Caddies

There are various types of caddies in the golfing world. Professional tour caddies to resort caddies. Even the spelling on caddie is used the wrong way many times. Many people spell it “caddy,” but if you look up the definition of that word it’s a small storage container, typically one with divisions. Which is completely different from the definition for caddie it’s a person who carries a golfer’s clubs and provides other assistance during a match. The typical tour caddie is far different then the typical resort caddie. A tour caddie works for the player getting paid but yes so does a resort caddie you are probably asking. The pay scale is much different on tour versus the resort caddie who gets a set fee each round plus tips. And you’re probably wondering how does this connect to golf course design? Many golf course’s were designed not with the intention to use golf carts but use caddies. Having a caddie is very helpful as many people play the course for the first time have no idea where to go and it keeps pace of play up. Some courses around the United States do not golf carts paths. I believe courses without cart paths are much more natural looking, it’s the way courses were suppose to look. A few courses that without paths and require you to take a caddie are San Francisco Golf Club and Cypress Point Golf Club. Having a caddie fulfills the whole golf experience when playing golf courses. 

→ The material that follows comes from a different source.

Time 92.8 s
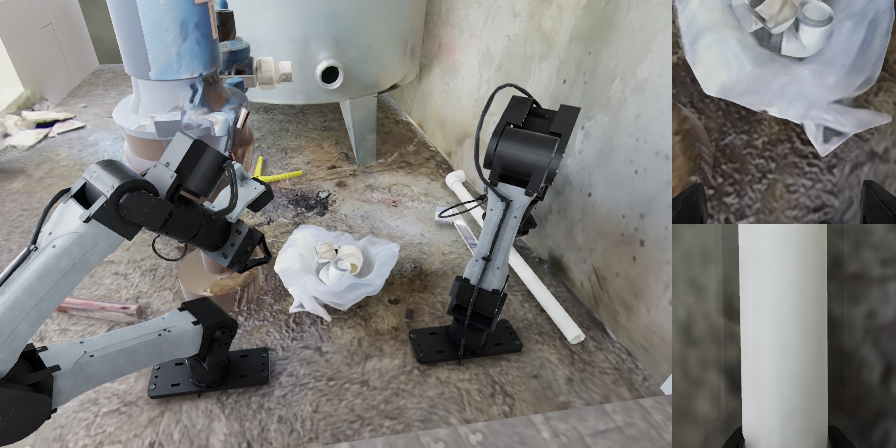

But many golf resorts arounds the United States have fore-caddying available. Most fore-caddying is practiced when players ride in a golf carts and the caddie rides on the back of the cart. Fore-caddying is most often practiced at resort courses and used when guests prefer not to pay for their own caddie. It’s a much cheaper way to go if you don’t want someone by your side for every shot. The fore-caddy will typically give the players a line off the tee and run down the fairway to spot tee shots making the pace of play stay fast. Once the tee shots are found they will give each player a approximate yardage. The caddie will be there to fill divots and clean the clubs. After the shot lands the caddie will run to the green as the guests ride in the carts, then they will tend the flag stick and read putts. Courses like Pebble Beach and Spyglass Hill use fore-caddying since carts aren’t allowed on the fairways.